Investing in women's health

Women and girls make up more than half of our population. And yet their health is somehow seen as a ‘niche issue’.

Woman in GP clinic

Conditions including dysmenorrhoea (period pain), fibroids and menopausal symptoms will affect around 80% of women in their lifetime. But still, they go under diagnosed and untreated.

The Victorian Government has made important investments in women's health, including funding Victoria’s first clinic focused on women’s heart health and our state’s first ever sexual and reproductive health phoneline. But there’s still more to do.

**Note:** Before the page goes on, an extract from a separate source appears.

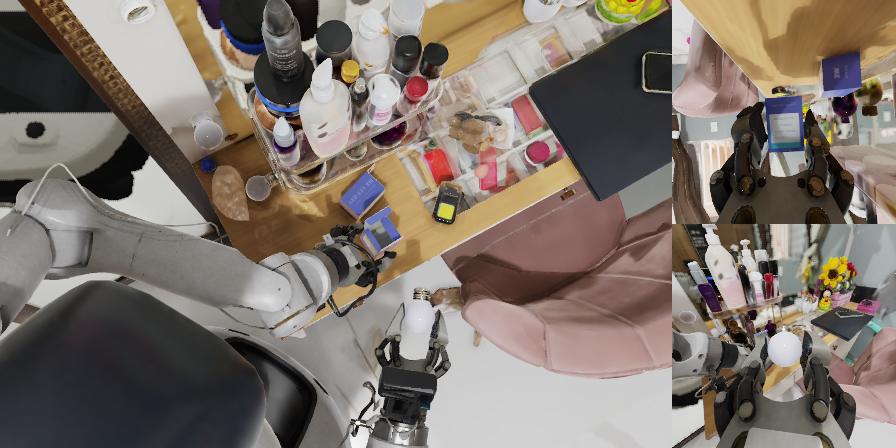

In this Budget, we’ll give women's health the serious focus and funding it deserves, with:

  • $86 million to help parents with their newborn babies, including more access to free Maternal and Child Health services and lactation consultants, additional support for fathers’ groups and multicultural communities, a new early parenting centre and a centre dedicated to Aboriginal families and children. Funding will also support the Baby Bundle program.
  • $65 million for 10,800 additional laparoscopies to help treat debilitating endometriosis, which affects one in every nine girls and women.
  • $58 million for 20 new women’s health clinics and a dedicated Aboriginal‑led women’s clinic, to overcome some of the barriers to treatment that women face such as cost, confidentiality, geographical location of services, cultural and communication differences. The clinics will mean women can access specialists – gynecologist, urologist, along with specialist nursing and allied health in one spot, making it easier and faster to get the world-class care women need and deserve.
  • $50 million to enable more Victorian families to access public fertility care, with up to 3,375 treatment cycles funded each year.
  • $12 million for research initiatives that will directly benefit women’s health, such as an inquiry into women’s pain management and early work to establish a Women’s Health Research Institute.
  • $10 million to establish nine sexual and reproductive health hubs in addition to the 11 existing hubs and continued funding for the Local Public Health Unit networked hub and spoke primary care model, to provide free or very low cost clinical services that, when they are available through a GP, are associated with out‑of‑pocket costs.
  • $5.3 million for a mobile women’s health clinic to improve access for women in regional and remote Victoria to specialised women’s health services.